Önce patates salatalarının olmazsa olmaz kuralı : Patatesler haşlanır.. ( Miktar tamamen size kalmış, zaten şu kadar bu kadar diye yazamam, ben yaptığım - neredeyse - herşeyi göz kararı yaparım ) Kabukları soyulur ve doğranır. Bir miktar maydanoz ve dereotu yıkanıp ince ince kıyılır, patateslere eklenir. Bir kapta 4-5 diş sarmısak dövülür. Üzerine bolca zeytinyağı, limon suyu ve tuz eklenir. İyice çırpılıp kıvamı koyulaştırılır ve salatanın üzerine dökülür. Acı sevenler ( ben, ben ! ) pul biber de ilave edebilirler.. Ben de bu tarifi şeker arkadaşım İrem'e gönderiyorum. Gerçi o şimdi rejimde ama olsun sobe, sobee...

İkinci tarif bir profiterol tarifi.. İlk yaptığımda çok tereddüt ettim.. Çünkü bu tatlının evde kesinlikle yapılamayacağını, satın alınacağını düşünürdüm hep.. Ama çoook güzel oldu.. En güzeli de özellikle üstünün sosunu istediğiniz kadar yapabilmeniz.. Ben bol soslu severim de :))

Önce malzemeler..

Hamuru için:

2 su bardağı su
Yarım paket margarin
4 yumurta
6 kaşık un

Muhallebisi için:

2 yumurta
2 kaşık un
Yarım bardak şeker
Yarım litre süt
Margarin ( bir kaşık kadar)
Vanilya

Sosu için:

1 paket ( ya da isterseniz daha fazla ) çikolata
2-3 kaşık su
Yarım kaşık margarin ( 40 gr )

Hamur için suyu kaynatıp yağı içine koyuyoruz. Eriyince ateşten alıp unu içine (mutlaka) eliyoruz ve karıştırıyoruz. Soğuyunca yumurtaları tek tek içine kırıp iyice hamura yediriyoruz. Fırın tepsisini yağlayıp bu hamurdan kaşıkla top top koyuyoruz ve 200 derecede pembeleşene kadar pişiriyoruz. Belki de en önemli ayrıntı bu aşamada.. Fırın tamemen soğuyana kadar kapağını açmıyoruz çünkü hamurlar sönüyor!

Muhallebisi için süt, un, yumurta ve şekeri tencerede pişiriyoruz. Vanilya ve margarini de ekleyip mikserle güzelce çırpıyoruz. Üstünü kapatıp soğumaya bırakıyoruz.
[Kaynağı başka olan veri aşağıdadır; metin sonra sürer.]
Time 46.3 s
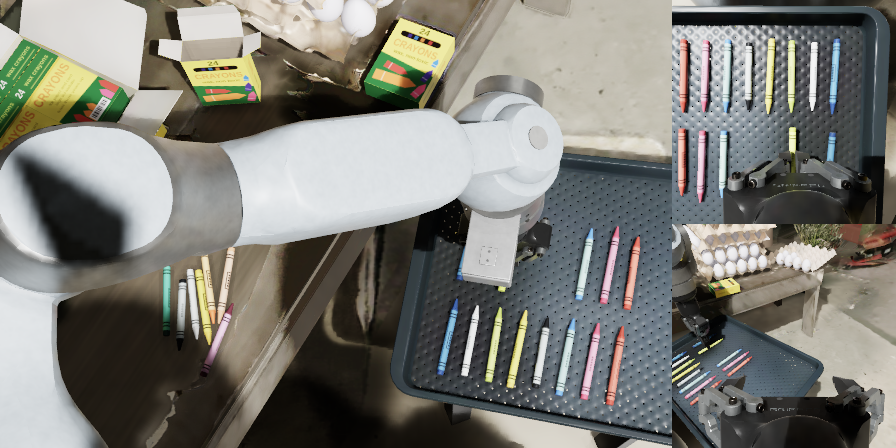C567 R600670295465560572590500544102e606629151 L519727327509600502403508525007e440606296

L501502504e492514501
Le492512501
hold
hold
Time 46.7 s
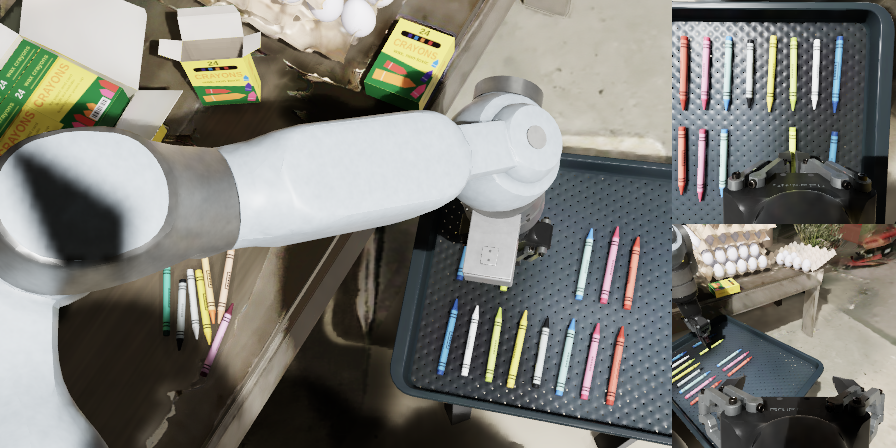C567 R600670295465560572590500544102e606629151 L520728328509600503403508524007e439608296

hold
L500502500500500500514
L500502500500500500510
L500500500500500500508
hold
Hamurlar soğuyunca bir yanını kesip içine muhallebileri dolduruyoruz.

Şimdi sıra sosta..

Sos "ben mari" usulüyle hazırlanıyor. Bir tencereye kaynar su doldurup - ya da içinde kaynatıp- içine başka bir küçük kap koyuyoruz. Bu küçük kaba çikolata, su ve margarini koyup eritiyoruz. Karıştırıp daha önceden doldurduğumuz profiterollerin üstüne döküyoruz..

Hımm.. Afiyet olsun.. Bu tarif de Kaan bebişle annesine gitsin.. Doğum öncesi bol bol kalori lazım şimdi onlara :)) Esra, sobee..

Son tarif de Ozan'ın favorisi "damla çikolatalı kurabiye".. Ben buradaki tarifle yaptım, çok harika oluyor.. Link verdiğim için uzun uzun yazmıyorum. Hemen bu kurabiyeleri tombiş yanak Rana'nın annesi Emine'ye gönderiyorum.. Amerika'ya sobee..

.............

Şimdi gelelim soruların cevaplarına..

Daha önce yaşadığınız 3 şehir?
- Şimdi üçünü yazsam diğer ikisinin hatrı kalır.. Ben en iyisi hepsini yazayım.. İzmir, Gaziantep, Kilis, Isparta ve İstanbul.. Şimdi de Ankarada'yım.. Böyle giderse Türkiye'de görmediğim şehir kalmayacak :))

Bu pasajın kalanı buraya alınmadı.